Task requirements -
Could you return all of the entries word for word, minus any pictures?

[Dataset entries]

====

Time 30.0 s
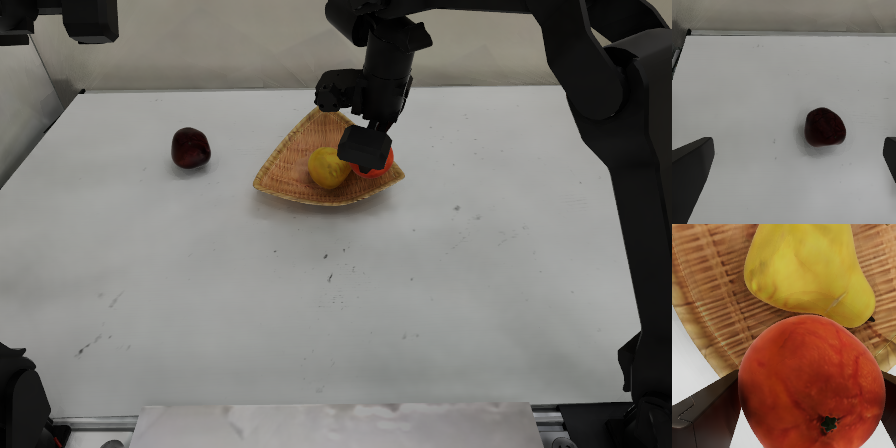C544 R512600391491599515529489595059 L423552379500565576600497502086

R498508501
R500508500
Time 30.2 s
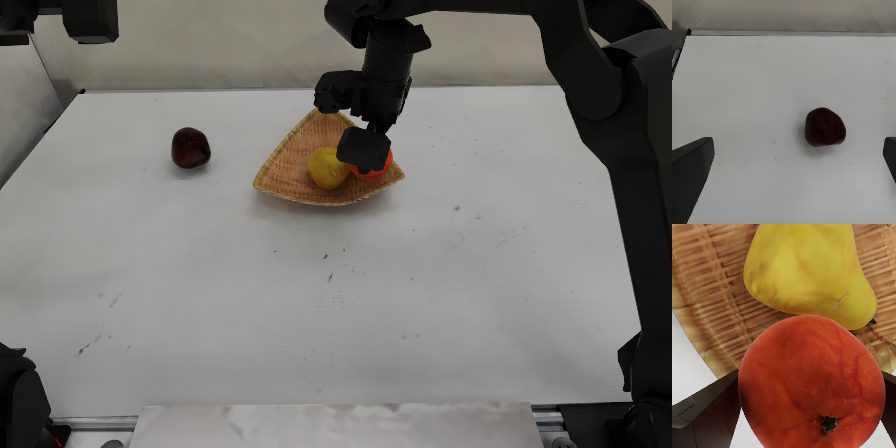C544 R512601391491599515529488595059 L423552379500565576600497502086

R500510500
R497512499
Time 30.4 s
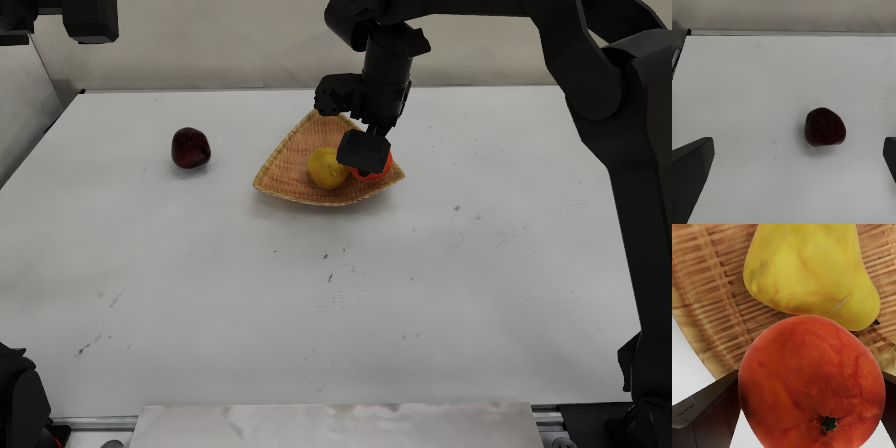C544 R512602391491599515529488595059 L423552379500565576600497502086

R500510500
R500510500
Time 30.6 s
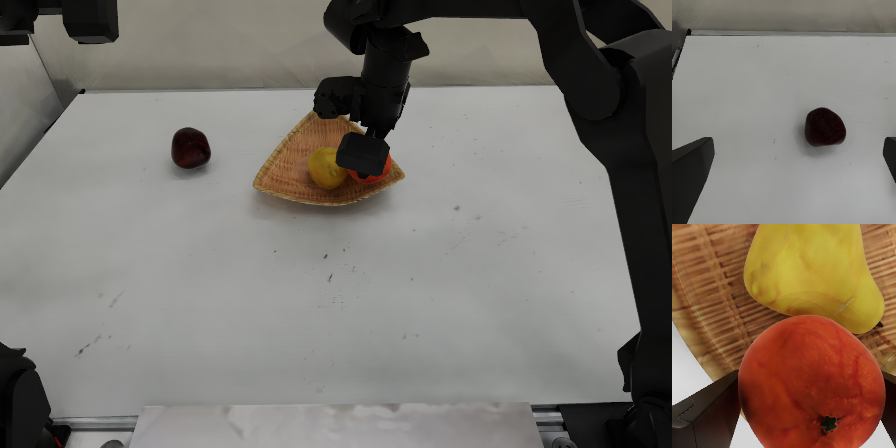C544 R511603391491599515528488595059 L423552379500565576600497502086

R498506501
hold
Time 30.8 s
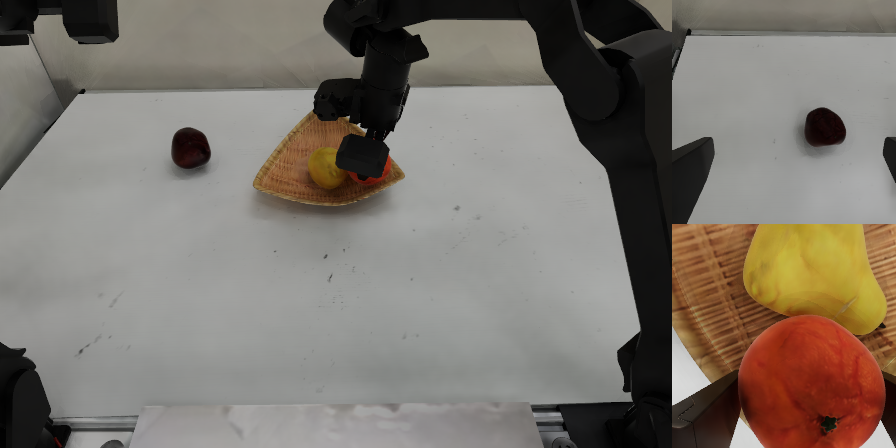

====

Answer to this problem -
Time 30.0 s
C544 R512600391491599515529489595059 L423552379500565576600497502086

R498508501
R500508500
Time 30.2 s
C544 R512601391491599515529488595059 L423552379500565576600497502086

R500510500
R497512499
Time 30.4 s
C544 R512602391491599515529488595059 L423552379500565576600497502086

R500510500
R500510500
Time 30.6 s
C544 R511603391491599515528488595059 L423552379500565576600497502086

R498506501
hold
Time 30.8 s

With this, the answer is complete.